Что же именно она говорила? На Дерека прямо-таки нахлынули воспоминания, но ни одно из них он не мог использовать на приеме в Грэйси-Мэншион. Он думал только о Чейси. Вспоминал ее нежную гладкую кожу. Белокурые кудряшки. Запах пудры и роз. То, как она закусила губку, чтобы не заплакать от боли.
— Послушайте, — сказал наконец Дерек, пожимая руку архиепископу. — Знакомство с вами — большая честь для меня.
— Что вы, что вы, это честь для меня.
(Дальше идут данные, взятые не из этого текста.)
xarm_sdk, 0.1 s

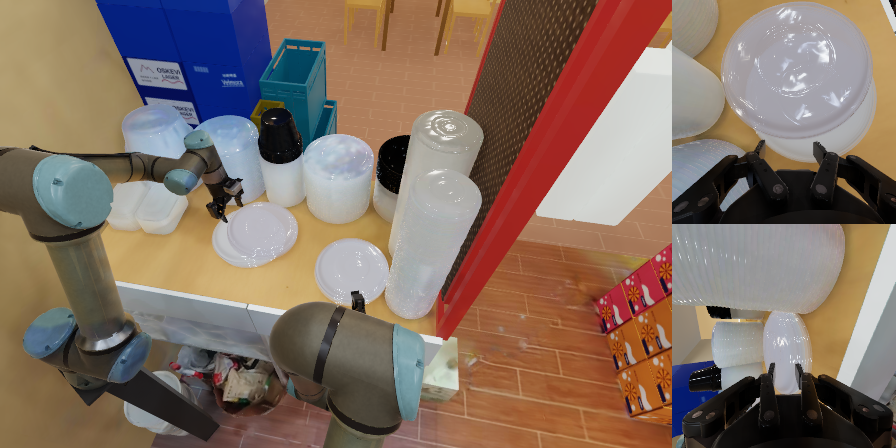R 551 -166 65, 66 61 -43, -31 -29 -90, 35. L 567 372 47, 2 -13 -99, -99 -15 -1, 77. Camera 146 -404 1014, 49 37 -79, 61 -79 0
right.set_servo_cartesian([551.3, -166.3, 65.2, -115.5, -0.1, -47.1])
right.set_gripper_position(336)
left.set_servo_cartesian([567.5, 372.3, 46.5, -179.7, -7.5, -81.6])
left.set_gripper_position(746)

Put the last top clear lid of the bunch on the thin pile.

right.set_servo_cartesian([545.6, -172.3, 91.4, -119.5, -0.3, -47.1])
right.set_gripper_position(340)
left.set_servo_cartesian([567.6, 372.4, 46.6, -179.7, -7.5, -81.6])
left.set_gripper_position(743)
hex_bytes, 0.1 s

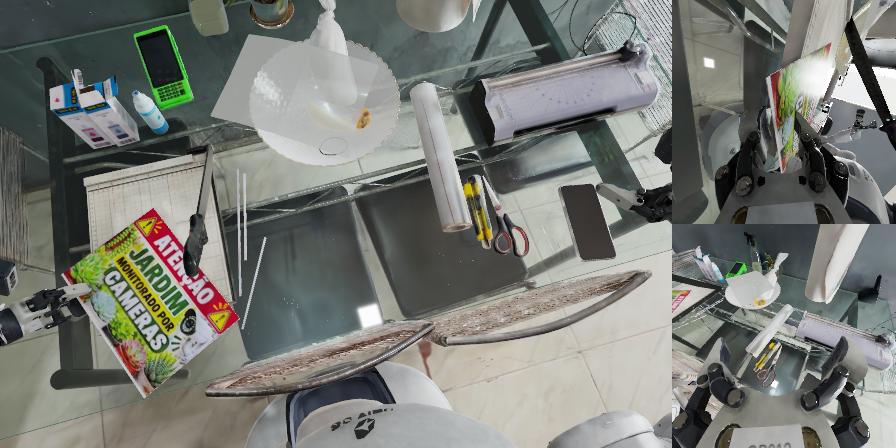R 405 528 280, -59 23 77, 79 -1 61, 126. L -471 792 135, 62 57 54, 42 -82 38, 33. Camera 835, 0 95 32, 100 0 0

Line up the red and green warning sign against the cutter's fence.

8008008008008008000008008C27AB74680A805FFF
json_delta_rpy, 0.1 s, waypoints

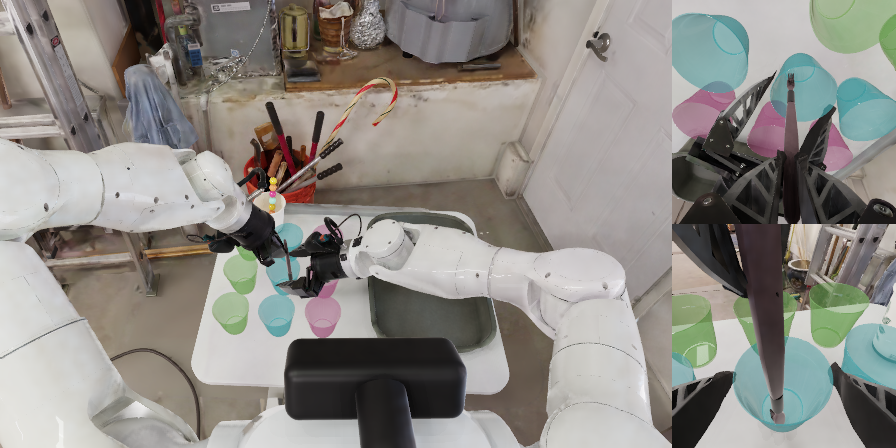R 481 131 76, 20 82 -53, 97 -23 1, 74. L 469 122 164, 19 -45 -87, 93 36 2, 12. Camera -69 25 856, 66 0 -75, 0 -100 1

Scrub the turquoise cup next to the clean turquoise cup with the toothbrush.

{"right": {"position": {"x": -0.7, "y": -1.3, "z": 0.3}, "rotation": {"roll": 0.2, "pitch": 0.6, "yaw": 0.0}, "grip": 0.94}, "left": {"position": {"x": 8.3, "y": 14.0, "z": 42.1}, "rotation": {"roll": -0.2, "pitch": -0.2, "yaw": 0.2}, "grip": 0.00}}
Архиепископ широко улыбнулся и взял с серебряного подноса, поданного официантом, канапе с черной икрой. Комната была набита битком. Архиепископ постарался поскорее отправить канапе в рот, пока кто-нибудь из гостей не толкнул его и драгоценные жемчужинки не рассыпались.
Между ними протиснулась женщина — представитель ООН.
— Ваше преподобие, — поприветствовала она архиепископа. — Лейтенант, я счастлива видеть вас. Мне известно, что завтра утром вы встречаетесь с моими коллегами в Балтиморе.
— Да, на собрании ЮНЕСКО. Я с нетерпением жду этого, мадам, — ответил он, краем глаза заметив какое-то движение около двери.
— Я хочу поговорить с вами о том пункте вашей речи, который касается международного сотрудничества в области…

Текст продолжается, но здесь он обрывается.